STEFF: Spatio-temporal EfficientNet for dynamic texture classification in outdoor scenes

Heliyon. 2024 Feb 5;10(3):e25360. doi: 10.1016/j.heliyon.2024.e25360. eCollection 2024 Feb 15.

Abstract

In recent years, dynamic texture classification has become an important task for computer vision. This is a challenging task due to the unknown spatial and temporal nature of dynamic texture. To overcome this challenge, we investigate the potential of deep learning approaches and propose a novel spatio-temporal approach (STEFF) for dynamic texture classification that combines the representation power of motion and appearance using the difference and average operators between video sequences.

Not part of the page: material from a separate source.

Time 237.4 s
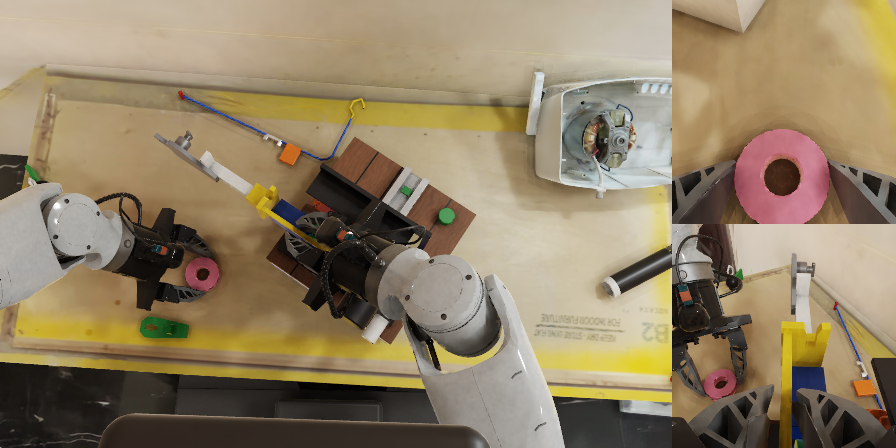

In this work, we extract deep texture features from outdoor scenes and integrate both spatial and temporal features into a pre-trained Convolutional Neural Network model, namely EfficientNet, with a fine-tuning and regularization process. The robustness of the proposed approach is reflected in the promising result when comparing our method to the proposed architectures and other existing models. The experimental results on three datasets demonstrate the effectiveness and efficiency of the proposed approach. The accuracy percentages are 95.95%, 94.09%, and 98.01% on the outdoor scenes of Yupenn, DynTex++, and Yupenn++ datasets, respectively.

Keywords: CNN; Deep learning; Dynamic texture; EfficientNet; Outdoor scene classification; STEFF; Spatio-temporal features.